I’m Sorry, But Caramilk Is The Worst And You're All Monsters
As I was online doing my weekly grocery order, I clicked through to the chocolate section to order "the very important Caramilk” (my husband’s request… and words).
“Caramilk – a golden blend of caramelised white chocolate,” the product description read. Next to this, a message said, “Sorry, temporarily unavailable.”
I began to smile while thinking: That suits me just fine, Caramilk is the worst!
I was honestly truly relieved that I didn’t have to click ‘add to cart’ and have it in my pantry. I was joyful that Caramilk, at least this time, did not make it into my house because it certainly does not belong there.
Yes, you read that correctly, I do not like Caramilk. Caramilk is the worst. I can’t stand Caramilk.
Newsflash to all: This hugely popular treat, which has found a massive cult food following in Australia is not loved by at least one person in the nation -- me.
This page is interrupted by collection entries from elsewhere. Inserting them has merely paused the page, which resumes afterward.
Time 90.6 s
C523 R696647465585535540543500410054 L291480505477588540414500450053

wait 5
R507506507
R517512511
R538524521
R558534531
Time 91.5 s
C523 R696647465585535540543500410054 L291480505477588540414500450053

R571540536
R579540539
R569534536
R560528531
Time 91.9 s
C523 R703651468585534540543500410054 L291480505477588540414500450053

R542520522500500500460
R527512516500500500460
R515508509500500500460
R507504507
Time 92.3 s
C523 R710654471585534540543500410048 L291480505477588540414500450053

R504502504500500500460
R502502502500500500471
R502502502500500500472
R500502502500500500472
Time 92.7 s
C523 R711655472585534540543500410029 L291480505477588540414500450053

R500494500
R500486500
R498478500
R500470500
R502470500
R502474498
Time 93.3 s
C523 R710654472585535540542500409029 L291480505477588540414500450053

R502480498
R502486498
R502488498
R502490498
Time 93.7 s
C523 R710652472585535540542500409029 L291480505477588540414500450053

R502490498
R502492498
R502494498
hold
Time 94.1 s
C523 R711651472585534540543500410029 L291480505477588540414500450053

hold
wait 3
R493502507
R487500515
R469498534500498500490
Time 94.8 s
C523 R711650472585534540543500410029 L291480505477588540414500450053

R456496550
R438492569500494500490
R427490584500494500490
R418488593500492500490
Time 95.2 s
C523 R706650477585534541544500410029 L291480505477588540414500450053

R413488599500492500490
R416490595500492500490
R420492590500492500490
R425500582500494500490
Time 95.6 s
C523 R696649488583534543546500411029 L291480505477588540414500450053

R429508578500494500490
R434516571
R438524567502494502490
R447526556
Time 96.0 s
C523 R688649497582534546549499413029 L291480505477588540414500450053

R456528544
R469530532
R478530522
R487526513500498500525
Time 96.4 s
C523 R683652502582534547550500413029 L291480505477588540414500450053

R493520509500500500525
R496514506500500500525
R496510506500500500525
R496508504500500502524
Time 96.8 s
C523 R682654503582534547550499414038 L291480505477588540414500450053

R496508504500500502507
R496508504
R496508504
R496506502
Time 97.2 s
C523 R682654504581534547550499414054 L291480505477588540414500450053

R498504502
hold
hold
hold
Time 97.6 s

It is honestly the worst chocolate experience I have ever had and from a chocoholic that is a MASSIVE statement. And, I know, possibly quite an unpopular one.
My husband’s love for Caramilk led me to try a piece of this “incredibly, delicious, heaven in a wrapper” (as he described it) last week, despite my gut screaming at me not to do it.
I have been traumatised ever since. Let me explain.
Firstly, there are two important facts you must know:
- I love chocolate. I would say I would sit in the top 10 per cent of chocolate lovers worldwide, perhaps even the top five per cent. I eat it a lot. Perhaps even more than one should. And I don’t have issues with this because it tastes so bloody delicious.
- I do not like white chocolate. I can tolerate it if the circumstances are desperate and there are no other chocolate options in my reach. But I would never choose it. Never.
As a chocolate lover, when there is such chocolate buzz around a type of chocolate, you owe it to yourself to try it, even if at its basis, it is white.
So with encouragement from my husband who looked like he was half way to a… well, you know, I thought that despite this warning from my usually on the money instincts, I would give it a go.
But the truth is, as I looked at the packaging, an even stronger hesitation grew within me.
The distinct yellowy, beigey shade of the chocolate pictured on the block’s wrapper, one that isn’t a vibrant bright yellow like a pineapple lolly (delicious) but also isn’t white like milk, makes for a colour that reminds me of changing my newborn daughter’s nappy years ago. And I was about to willingly put that in my mouth?!
When I opened the block it wasn’t much better, it just looked like a batch of white chocolate that went off in colour and needed to go into the clearance bin.
But as any true chocolate lover does, I persevered. With the ‘Caramilk buzz’ in my ears, as well as my husband’s erotic groans, I thought this has to be good, well at least okay, right? Wrong. VERY WRONG!
As I placed the baby poo coloured chocolate square into my mouth and it hit my first taste buds, my whole body reacted like I had licked an electric fence (a horribly tasting one at that).
The disgust literally shocked my mouth. My facial expression turned into something you’d see on one of those creepy, hagged Halloween characters this time of year in Target and then this feeling jolted through my entire body.
As quickly as you can say Caramilk, the half-consumed square (now looking even more like baby poo) was spat out into a tissue that had luckily been sitting nearby.
As I washed away the remaining Caramilk residue and taste from my mouth with some water, I pondered...
There are people literally selling their Caramilk blocks for ten times the retail price, buying out entire supermarket shelves of this stuff and even writing petitions to get it back in stores and all I have to ask is why?